Obviously we had to go with the rabbit tacos. I don't usually associate rabbit with Mexican cuisine, but they were surprisingly delicious. The meat was tender with a really nice flavor, as I recall. Just don't tell my rabbit.

Crappy picture, tasty taco.

And as everyone knows, tacos are the perfect late-night fuel for a night rife with inside jokes and pop culture references.

And to think, my super Danstravaganza was only half over!


April 6 - The Arboretum, Pub Lunch

Hey, Jon, thanks for showing me how my manual focus works!

This rainy city I live in has been enjoying some unseasonably gorgeous weather of late. I pretty much love it. Don't get me wrong, I appreciate the soul-crushing gray rainy winter as much as the next Seattlite, but when the sun comes out, it really becomes a beautiful place to live.

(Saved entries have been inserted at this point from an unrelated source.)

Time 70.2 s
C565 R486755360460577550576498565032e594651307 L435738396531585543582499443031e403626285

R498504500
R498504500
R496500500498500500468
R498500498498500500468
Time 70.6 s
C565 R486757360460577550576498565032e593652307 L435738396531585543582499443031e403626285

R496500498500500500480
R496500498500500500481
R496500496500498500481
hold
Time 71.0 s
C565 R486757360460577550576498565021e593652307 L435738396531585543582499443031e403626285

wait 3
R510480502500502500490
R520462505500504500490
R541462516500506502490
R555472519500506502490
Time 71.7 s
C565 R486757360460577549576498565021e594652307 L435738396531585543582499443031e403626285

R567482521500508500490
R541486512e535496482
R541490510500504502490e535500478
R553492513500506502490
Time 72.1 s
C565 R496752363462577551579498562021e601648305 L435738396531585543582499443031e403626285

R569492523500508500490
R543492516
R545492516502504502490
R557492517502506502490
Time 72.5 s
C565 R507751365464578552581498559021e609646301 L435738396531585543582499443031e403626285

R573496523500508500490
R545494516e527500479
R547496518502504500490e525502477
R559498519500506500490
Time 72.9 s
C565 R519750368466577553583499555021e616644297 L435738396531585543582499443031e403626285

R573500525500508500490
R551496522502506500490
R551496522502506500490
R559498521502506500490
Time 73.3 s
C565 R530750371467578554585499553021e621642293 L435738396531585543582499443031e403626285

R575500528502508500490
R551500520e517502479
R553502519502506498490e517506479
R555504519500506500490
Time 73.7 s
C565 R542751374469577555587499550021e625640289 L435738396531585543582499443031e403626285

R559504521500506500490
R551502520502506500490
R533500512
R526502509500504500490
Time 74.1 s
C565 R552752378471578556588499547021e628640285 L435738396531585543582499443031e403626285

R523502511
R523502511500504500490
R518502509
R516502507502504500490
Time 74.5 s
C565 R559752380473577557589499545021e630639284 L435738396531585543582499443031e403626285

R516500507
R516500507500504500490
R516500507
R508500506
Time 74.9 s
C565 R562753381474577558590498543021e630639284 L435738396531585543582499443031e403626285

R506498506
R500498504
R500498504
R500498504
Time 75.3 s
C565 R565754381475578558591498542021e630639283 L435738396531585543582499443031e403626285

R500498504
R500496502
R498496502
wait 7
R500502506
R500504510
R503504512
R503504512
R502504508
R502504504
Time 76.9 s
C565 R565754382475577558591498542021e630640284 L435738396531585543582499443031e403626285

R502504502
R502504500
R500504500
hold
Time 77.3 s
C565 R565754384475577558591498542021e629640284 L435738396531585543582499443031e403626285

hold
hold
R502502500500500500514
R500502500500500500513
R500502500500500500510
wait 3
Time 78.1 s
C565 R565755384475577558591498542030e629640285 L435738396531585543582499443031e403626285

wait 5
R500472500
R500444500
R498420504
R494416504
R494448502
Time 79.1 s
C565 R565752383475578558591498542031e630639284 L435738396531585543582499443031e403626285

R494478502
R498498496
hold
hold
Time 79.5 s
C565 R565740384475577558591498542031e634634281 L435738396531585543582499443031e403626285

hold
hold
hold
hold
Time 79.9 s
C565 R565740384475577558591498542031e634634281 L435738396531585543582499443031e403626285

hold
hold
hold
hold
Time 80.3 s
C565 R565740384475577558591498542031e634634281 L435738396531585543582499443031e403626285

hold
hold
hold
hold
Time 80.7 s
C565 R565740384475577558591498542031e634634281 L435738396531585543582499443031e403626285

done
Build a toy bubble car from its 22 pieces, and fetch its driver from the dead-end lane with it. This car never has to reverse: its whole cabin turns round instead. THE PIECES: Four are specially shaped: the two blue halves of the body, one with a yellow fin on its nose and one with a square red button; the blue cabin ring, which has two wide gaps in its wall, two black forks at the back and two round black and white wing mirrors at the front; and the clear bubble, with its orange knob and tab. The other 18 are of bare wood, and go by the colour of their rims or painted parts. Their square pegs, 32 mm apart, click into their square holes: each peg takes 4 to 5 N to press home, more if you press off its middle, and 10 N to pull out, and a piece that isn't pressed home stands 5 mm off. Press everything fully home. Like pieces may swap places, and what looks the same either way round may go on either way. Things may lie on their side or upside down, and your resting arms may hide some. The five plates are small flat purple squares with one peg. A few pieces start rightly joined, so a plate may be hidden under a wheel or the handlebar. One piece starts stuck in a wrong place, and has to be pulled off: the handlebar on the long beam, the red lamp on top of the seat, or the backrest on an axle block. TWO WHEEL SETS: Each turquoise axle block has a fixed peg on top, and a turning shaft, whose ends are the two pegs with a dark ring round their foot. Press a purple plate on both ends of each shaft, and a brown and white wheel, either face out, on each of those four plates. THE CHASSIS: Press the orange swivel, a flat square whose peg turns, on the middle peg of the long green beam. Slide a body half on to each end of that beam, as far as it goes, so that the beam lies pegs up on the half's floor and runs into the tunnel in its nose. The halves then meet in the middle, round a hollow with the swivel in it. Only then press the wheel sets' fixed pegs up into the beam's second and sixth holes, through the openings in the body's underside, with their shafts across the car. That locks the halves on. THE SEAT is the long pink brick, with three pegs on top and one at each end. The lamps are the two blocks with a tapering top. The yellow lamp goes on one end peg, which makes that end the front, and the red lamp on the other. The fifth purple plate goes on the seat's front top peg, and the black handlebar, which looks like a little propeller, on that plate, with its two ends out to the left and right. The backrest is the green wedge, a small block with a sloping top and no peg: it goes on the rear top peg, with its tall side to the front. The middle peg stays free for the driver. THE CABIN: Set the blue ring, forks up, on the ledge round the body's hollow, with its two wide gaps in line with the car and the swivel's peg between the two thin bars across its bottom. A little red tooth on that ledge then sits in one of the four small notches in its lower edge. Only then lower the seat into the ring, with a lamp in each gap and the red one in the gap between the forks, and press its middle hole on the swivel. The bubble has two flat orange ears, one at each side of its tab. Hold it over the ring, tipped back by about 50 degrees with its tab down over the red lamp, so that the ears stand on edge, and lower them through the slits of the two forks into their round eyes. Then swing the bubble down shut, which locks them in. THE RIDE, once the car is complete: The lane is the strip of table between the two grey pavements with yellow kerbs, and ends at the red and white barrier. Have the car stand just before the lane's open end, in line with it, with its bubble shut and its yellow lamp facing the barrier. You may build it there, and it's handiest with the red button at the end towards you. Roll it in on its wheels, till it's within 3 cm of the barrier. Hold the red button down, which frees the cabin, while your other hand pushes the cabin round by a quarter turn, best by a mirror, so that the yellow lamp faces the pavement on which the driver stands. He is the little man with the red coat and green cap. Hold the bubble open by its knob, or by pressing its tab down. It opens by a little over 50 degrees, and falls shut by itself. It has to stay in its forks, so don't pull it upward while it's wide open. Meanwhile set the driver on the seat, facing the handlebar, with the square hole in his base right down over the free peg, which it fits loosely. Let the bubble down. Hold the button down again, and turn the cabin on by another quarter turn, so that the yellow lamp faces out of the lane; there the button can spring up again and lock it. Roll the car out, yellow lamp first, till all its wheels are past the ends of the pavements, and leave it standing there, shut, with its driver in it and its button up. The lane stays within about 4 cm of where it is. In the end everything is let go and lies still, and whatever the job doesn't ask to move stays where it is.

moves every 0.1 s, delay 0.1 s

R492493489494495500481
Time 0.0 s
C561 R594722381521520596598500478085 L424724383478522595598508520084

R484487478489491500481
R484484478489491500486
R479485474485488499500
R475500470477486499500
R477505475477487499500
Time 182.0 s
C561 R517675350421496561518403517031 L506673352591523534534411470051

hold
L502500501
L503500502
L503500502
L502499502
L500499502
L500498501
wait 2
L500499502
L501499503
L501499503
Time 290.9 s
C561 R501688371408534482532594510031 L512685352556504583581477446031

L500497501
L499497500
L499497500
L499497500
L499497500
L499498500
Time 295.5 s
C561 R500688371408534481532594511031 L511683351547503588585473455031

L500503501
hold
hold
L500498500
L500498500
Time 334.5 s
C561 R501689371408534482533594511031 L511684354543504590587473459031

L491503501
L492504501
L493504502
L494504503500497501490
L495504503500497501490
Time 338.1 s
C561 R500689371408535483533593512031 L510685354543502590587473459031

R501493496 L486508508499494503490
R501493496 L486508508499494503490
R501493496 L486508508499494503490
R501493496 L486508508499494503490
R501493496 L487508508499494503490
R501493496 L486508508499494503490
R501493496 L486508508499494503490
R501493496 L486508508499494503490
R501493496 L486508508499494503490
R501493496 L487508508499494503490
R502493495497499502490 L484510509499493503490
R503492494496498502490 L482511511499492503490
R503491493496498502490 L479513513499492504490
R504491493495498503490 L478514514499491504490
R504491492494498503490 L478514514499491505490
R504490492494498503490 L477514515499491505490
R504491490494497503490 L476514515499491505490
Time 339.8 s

I took advantage of a sunny summer Sunday afternoon with a friend by going to the arboretum. It's this lovely inner-city forest set on 230 acres in the middle of Seattle. Well, kind of the middle. Sort of on the right, I guess. It's managed by the University of Washington, probably their botany department. It's for education. Because knowledge is power!

Tagged for your convenience. Also for ur lols.

Being an urban-dweller, it's nice to have something like this within bussing distance. Seattle has no shortage of public parks, but this one is serious. I could get lost here for days among the creeks and shrubberies. But I guess that's not saying a whole lot, considering I almost starved to death trying to navigate my way through an Ikea.

At least the arboretum is very pretty. Prettier than that stupid Ikea.

Like beautiful, pink lop bunny ears.

It also provides a pondful haven for one of my favorite critters: ducks! The good kind of ducks, not the evil kind.

Man, I love ducks.

In one of the ponds, I saw this rock that kind of looks like a little island. I mean, technically I guess it is, but visually I think it's kind of neat. This is probably what I would film if I were making a low-budget Bond movie and we were working on the shot where the helicopter was closing in on the villian's private island.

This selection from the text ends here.